The following figure illustrates the use of the above rules using a portion of the sample input file.
What is the best way to make a file like this? That depends on the format of the files produced by your image analysis software. If you are familiar with programming and/or UNIX utilities, you can write a program that takes those files as input and outputs a file in the format specified above. If you do not have this expertise, the best method would probably be to construct the file in Excel (or the spreadsheet program of your choice). To use Excel, follow these general guidelines:
Treatment-control combinations file (optional)---This file specifies the treatment-control combinations. T-tests will be performed for each peptide for each treatment-control combination specified in this file, and these combinations will also be used for biological subtractions. This file must be a tab-delimited text file, with one treatment-control combination specified per line. Each line should contain the number corresponding to the treatment, followed by a tab, followed by the number corresponding to the control. This "number" refers to the order of the treatments as they appear in the main input file. For example, if you were using the sample dataset and set "Number of inter-array replicates" to be 1, then the line "1<tab>2" in this file would mean a comparison between A-1 and A-2. If, however, "Number of inter-array replicates" is 4, then the line "1<tab>2" would mean a comparison between subject A (all four samples combined) and subject B (all four samples combined).
The following figure illustrates the features of the example treatment-control combinations file.
Treatment-control combinations for P-value visualizations file (optional)--- This file specifies the treatment-control combinations for constructing P-value visualization files. It must be a tab-delimited text file similar to the one described above, except two treatment-control combinations must be specified per line. The first two columns correspond to the first treatment-control combination, and are used for the left semicircle in each circle in the visualization file, while the third and fourth columns correspond to the second treatment-control combination and are used for the right semicircle. Any treatment-control combination listed in this file must also appear in the "Treatment-control combinations file" described above.
The following figure illustrates the features of the example P-value visualizations file.
Number of treatments---The number of unique biological treatments in your experiment. If you do not have any inter-array replicates (either technical or biological), then this will be equal to the number of arrays. If you do have inter-array technical replicates, then this will be equal to the number of arrays divided by the number of inter-array replicates per treatment. The value of this parameter would be 24 for the sample data.
Number of unique peptides on the array---The number of unique peptide sequences on the array. This is equal to the total number of spots on the array divided by the number of intra-array technical replicates per peptide. The value of this parameter would be 297 for the sample data.
Number of inter-array replicates---The number of inter-array replicates (either biological or technical) per treatment. The value of this parameter would be 1 for the sample data.
Depending on the nature of your data, by specifying different values for the above parameters, your data will be analyzed in a different way. For example, suppose that for the sample data you choose the following values for the above paramaters rather than the ones specified above:
Distance metric for hierarchical clustering---The distance metric to use when performing hierarchical clustering. Choices are (1 - Pearson correlation) (default) and Euclidean distance.
Linkage method for hierarchical clustering---The linkage method to use when performing hierarchical clustering. Choices are McQuitty linkage (default), average linkage, and complete linkage.

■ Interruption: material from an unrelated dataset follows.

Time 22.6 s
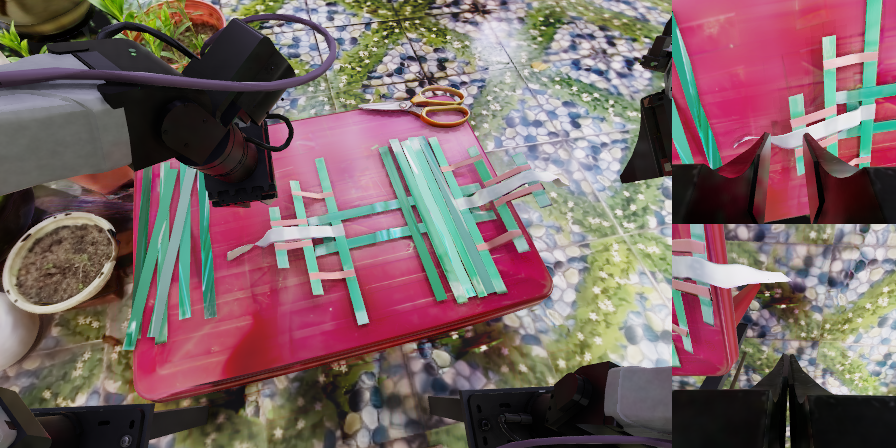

Perform chi-square test?---If yes, then the chi-square test will be performed to identify peptides with inconsistent phosphorylation patterns among the technical replicates on each array. As a result, PIIKA 2 will output extra t-test files containing only peptides that are consistently phosphorylated in both the treatment and the control, and also omits from the heatmaps and PCA analyses any peptides that are not consistently phosphorylated on any of the arrays.
Perform F test?---If yes, then the F test will be performed to identify peptides with inconsistent phosphorylation patterns among the biological replicates. The implications of this option are analogous to that of the "Perform chi-square test?" option.
Perform biological subtraction before performing F test?---If yes, then biological subtraction will be performed on each treatment-control combination before performing the F test.
Perform random tree analysis?---If yes, then the analysis described under the heading "Statistical significance of the clustering of a priori groups" in the PIIKA 2 paper will be performed. In order for perform this analysis, your samples must be named such that PIIKA 2 can tell which samples are in the same group. To do this, your sample names (column names in the main input file) must have a hyphen in them, where everything before the hyphen defines the name of the group, and everything after the hyphen is a number (letters are not allowed) that is unique to that sample. For example, in the same data, the samples corresponding to subject A are labeled "A-1", "A-2", "A-3", and "A-4", and similarly for the other subjects.
Perform peptide subset analysis?---If yes, then the analysis described under the heading "Identifying sets of peptides that support the clustering of a priori groups" will be performed. For this analysis to work correctly, the same sample naming format as described above must be used.
Value of alpha (false positive rate) for statistical significance testing---The P-value threshold for describing a peptide as differentially phosphorylated between a treatment and a control.
Estimated background probability that a peptide will be differentially phosphorylated---This value is used for calculating positive and negative predictive values; see the "Positive and negative predictive values" section of the manuscript describing PIIKA 2 for details.